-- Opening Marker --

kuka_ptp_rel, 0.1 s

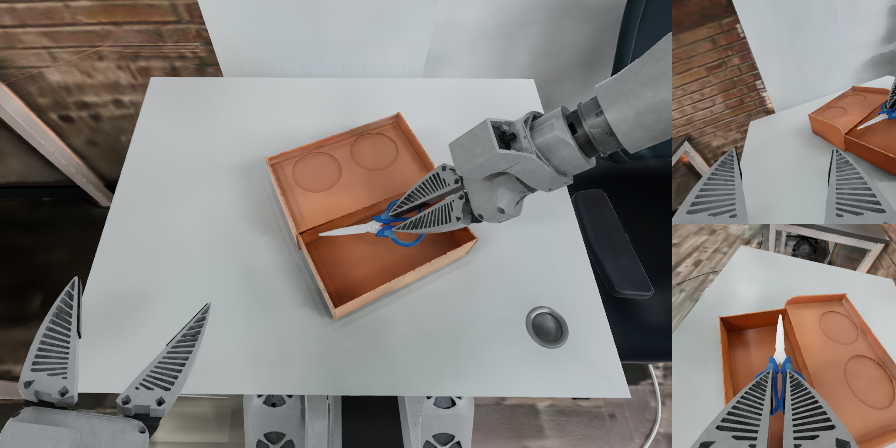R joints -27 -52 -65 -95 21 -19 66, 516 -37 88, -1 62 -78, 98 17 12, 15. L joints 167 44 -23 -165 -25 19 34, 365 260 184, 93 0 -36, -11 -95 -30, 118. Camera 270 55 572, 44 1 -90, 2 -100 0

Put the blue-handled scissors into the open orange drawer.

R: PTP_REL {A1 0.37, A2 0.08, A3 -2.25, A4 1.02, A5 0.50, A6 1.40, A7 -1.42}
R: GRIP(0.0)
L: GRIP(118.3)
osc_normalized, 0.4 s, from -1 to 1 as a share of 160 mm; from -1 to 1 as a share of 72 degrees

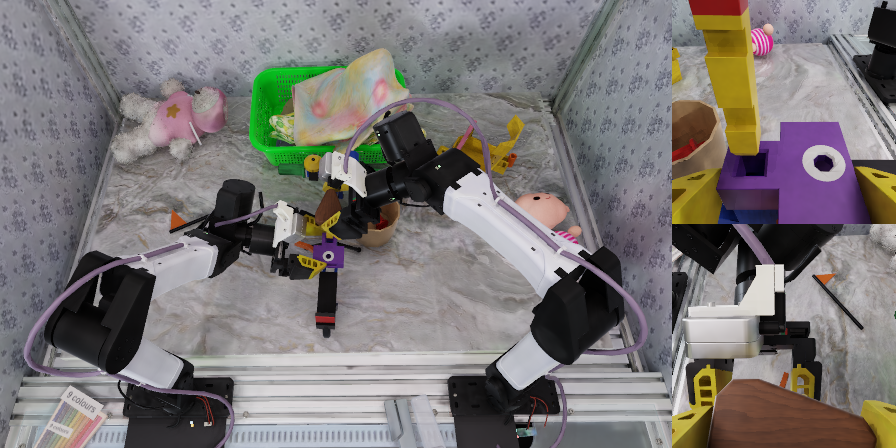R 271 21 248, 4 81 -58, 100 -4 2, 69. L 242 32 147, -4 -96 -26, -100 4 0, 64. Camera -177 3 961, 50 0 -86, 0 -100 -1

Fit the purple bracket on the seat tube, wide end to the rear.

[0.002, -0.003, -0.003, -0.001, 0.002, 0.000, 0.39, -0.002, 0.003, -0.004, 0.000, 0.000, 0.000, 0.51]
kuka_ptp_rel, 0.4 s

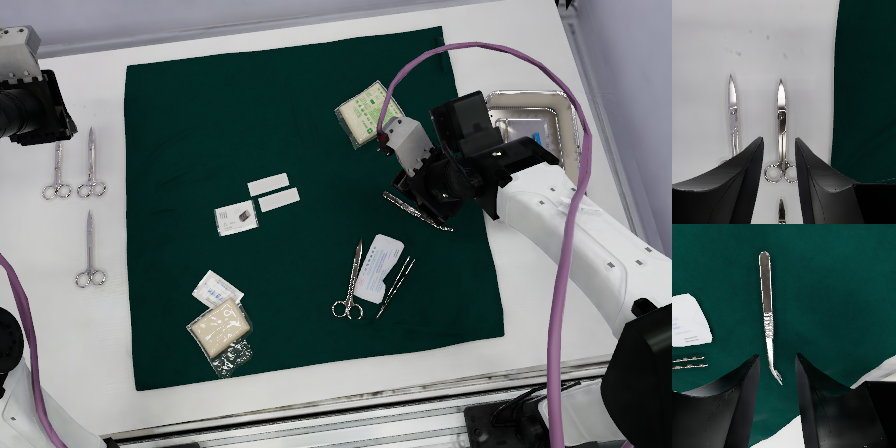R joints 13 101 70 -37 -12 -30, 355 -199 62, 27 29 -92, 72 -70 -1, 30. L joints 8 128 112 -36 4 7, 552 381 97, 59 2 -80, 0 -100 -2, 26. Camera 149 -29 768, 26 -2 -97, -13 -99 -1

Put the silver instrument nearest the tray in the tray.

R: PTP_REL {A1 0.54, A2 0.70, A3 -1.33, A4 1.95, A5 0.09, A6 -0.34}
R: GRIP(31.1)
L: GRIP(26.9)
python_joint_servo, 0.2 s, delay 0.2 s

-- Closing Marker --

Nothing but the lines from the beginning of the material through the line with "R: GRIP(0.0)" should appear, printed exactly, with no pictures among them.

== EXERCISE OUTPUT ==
kuka_ptp_rel, 0.1 s

R joints -27 -52 -65 -95 21 -19 66, 516 -37 88, -1 62 -78, 98 17 12, 15. L joints 167 44 -23 -165 -25 19 34, 365 260 184, 93 0 -36, -11 -95 -30, 118. Camera 270 55 572, 44 1 -90, 2 -100 0

Put the blue-handled scissors into the open orange drawer.

R: PTP_REL {A1 0.37, A2 0.08, A3 -2.25, A4 1.02, A5 0.50, A6 1.40, A7 -1.42}
R: GRIP(0.0)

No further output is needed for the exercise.